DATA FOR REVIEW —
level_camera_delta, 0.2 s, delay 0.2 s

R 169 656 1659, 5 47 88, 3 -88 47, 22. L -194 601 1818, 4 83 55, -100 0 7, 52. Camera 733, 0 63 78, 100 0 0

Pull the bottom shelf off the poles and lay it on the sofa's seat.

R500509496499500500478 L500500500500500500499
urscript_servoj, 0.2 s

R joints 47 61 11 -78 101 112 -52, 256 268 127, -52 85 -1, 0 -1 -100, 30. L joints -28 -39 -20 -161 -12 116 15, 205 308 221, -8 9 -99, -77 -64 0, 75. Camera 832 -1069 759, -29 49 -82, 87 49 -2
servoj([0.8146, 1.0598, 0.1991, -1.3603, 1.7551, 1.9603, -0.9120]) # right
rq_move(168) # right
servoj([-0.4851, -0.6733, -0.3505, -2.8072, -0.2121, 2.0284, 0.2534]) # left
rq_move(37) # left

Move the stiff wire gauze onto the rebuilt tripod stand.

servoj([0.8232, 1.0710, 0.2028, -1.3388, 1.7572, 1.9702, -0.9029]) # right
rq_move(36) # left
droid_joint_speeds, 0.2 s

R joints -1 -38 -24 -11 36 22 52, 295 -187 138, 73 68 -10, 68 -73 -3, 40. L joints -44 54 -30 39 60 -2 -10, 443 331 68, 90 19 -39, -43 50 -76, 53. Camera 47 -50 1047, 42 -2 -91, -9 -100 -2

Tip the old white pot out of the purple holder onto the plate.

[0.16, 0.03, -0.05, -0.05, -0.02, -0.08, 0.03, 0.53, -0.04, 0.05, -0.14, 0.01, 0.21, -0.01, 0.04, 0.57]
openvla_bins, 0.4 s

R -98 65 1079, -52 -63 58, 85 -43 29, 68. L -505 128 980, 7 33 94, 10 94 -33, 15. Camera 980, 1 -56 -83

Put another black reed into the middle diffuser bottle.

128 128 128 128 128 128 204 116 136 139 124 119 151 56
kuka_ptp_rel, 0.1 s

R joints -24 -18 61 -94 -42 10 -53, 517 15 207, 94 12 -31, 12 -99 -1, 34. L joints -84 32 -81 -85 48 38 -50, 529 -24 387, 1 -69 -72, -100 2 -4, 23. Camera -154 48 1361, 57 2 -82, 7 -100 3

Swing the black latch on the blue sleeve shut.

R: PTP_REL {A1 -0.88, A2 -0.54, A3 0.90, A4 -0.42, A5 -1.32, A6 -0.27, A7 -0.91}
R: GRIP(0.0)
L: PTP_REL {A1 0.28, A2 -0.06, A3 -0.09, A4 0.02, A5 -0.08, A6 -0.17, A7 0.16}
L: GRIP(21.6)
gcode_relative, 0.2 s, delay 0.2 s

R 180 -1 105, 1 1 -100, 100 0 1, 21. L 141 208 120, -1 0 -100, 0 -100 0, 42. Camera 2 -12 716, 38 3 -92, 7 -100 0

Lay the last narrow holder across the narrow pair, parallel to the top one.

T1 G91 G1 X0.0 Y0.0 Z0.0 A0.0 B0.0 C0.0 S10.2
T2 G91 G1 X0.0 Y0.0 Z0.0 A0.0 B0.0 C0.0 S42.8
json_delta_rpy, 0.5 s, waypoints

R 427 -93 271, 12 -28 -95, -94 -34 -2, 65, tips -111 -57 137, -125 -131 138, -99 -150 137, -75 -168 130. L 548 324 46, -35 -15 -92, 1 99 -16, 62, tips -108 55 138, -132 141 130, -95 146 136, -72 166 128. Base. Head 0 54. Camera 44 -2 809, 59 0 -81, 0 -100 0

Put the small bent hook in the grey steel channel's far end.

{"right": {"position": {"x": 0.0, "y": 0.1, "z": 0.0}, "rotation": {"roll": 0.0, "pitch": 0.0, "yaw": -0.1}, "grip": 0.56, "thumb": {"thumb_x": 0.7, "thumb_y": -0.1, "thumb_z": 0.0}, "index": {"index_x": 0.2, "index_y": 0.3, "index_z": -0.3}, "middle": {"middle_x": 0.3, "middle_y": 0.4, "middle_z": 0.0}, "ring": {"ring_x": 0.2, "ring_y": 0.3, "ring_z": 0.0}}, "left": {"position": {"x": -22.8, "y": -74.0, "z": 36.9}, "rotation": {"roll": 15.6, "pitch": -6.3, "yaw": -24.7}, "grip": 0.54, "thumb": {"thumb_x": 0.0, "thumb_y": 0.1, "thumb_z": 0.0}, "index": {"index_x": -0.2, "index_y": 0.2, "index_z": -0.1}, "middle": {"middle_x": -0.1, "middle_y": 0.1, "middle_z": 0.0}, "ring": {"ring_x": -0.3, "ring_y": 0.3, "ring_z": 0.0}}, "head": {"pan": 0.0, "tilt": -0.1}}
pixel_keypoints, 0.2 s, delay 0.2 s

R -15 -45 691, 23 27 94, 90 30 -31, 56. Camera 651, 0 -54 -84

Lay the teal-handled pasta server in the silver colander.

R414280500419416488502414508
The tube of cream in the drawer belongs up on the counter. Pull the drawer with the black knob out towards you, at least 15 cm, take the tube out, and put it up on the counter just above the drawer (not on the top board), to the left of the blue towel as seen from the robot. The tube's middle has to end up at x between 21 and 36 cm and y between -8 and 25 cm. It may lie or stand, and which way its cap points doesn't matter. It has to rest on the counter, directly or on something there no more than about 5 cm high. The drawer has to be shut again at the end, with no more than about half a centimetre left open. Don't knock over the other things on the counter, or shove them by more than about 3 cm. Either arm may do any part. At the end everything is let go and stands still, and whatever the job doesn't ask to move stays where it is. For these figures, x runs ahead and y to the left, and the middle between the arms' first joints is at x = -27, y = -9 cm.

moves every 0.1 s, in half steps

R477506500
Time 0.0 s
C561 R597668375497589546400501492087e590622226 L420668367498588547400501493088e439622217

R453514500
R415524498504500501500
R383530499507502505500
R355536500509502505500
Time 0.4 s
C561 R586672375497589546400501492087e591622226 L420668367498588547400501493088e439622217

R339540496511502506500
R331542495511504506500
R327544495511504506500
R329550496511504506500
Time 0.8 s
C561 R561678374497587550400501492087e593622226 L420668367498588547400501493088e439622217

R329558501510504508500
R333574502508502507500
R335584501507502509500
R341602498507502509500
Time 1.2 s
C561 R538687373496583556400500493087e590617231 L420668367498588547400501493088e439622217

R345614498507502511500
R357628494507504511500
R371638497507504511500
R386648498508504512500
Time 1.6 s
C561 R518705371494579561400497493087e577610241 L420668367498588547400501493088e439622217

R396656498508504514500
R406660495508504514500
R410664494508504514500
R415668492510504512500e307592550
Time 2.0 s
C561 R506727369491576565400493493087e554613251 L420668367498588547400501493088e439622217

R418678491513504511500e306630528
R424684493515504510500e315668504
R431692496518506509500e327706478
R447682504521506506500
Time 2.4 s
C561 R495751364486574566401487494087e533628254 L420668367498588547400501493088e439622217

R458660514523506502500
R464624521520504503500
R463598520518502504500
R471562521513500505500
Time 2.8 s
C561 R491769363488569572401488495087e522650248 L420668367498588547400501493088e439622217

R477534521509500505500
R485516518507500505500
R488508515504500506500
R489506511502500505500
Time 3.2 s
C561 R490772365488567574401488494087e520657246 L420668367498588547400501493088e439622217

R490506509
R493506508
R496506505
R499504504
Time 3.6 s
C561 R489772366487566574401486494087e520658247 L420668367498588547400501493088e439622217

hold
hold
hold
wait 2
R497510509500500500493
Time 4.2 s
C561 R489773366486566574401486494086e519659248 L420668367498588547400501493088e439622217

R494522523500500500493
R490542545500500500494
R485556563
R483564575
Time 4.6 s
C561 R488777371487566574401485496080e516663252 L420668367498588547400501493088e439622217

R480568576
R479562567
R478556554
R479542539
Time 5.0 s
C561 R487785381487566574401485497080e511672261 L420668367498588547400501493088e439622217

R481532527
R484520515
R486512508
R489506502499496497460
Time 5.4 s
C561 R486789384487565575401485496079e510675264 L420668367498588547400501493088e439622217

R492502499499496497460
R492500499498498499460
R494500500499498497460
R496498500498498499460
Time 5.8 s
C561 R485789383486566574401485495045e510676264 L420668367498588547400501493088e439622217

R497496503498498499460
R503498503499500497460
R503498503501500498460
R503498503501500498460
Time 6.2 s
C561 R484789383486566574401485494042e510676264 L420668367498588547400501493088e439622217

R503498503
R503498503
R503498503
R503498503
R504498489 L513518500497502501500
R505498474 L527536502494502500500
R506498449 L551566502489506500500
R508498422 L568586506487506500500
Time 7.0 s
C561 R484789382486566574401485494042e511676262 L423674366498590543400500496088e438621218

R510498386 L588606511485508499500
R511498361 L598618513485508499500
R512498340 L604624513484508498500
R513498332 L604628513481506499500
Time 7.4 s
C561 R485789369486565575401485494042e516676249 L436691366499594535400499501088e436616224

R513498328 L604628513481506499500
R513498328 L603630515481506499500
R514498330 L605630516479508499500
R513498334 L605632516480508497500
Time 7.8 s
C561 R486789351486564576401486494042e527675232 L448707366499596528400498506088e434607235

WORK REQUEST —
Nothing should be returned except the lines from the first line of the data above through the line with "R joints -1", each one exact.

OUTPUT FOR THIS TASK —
level_camera_delta, 0.2 s, delay 0.2 s

R 169 656 1659, 5 47 88, 3 -88 47, 22. L -194 601 1818, 4 83 55, -100 0 7, 52. Camera 733, 0 63 78, 100 0 0

Pull the bottom shelf off the poles and lay it on the sofa's seat.

R500509496499500500478 L500500500500500500499
urscript_servoj, 0.2 s

R joints 47 61 11 -78 101 112 -52, 256 268 127, -52 85 -1, 0 -1 -100, 30. L joints -28 -39 -20 -161 -12 116 15, 205 308 221, -8 9 -99, -77 -64 0, 75. Camera 832 -1069 759, -29 49 -82, 87 49 -2
servoj([0.8146, 1.0598, 0.1991, -1.3603, 1.7551, 1.9603, -0.9120]) # right
rq_move(168) # right
servoj([-0.4851, -0.6733, -0.3505, -2.8072, -0.2121, 2.0284, 0.2534]) # left
rq_move(37) # left

Move the stiff wire gauze onto the rebuilt tripod stand.

servoj([0.8232, 1.0710, 0.2028, -1.3388, 1.7572, 1.9702, -0.9029]) # right
rq_move(36) # left
droid_joint_speeds, 0.2 s

R joints -1 -38 -24 -11 36 22 52, 295 -187 138, 73 68 -10, 68 -73 -3, 40. L joints -44 54 -30 39 60 -2 -10, 443 331 68, 90 19 -39, -43 50 -76, 53. Camera 47 -50 1047, 42 -2 -91, -9 -100 -2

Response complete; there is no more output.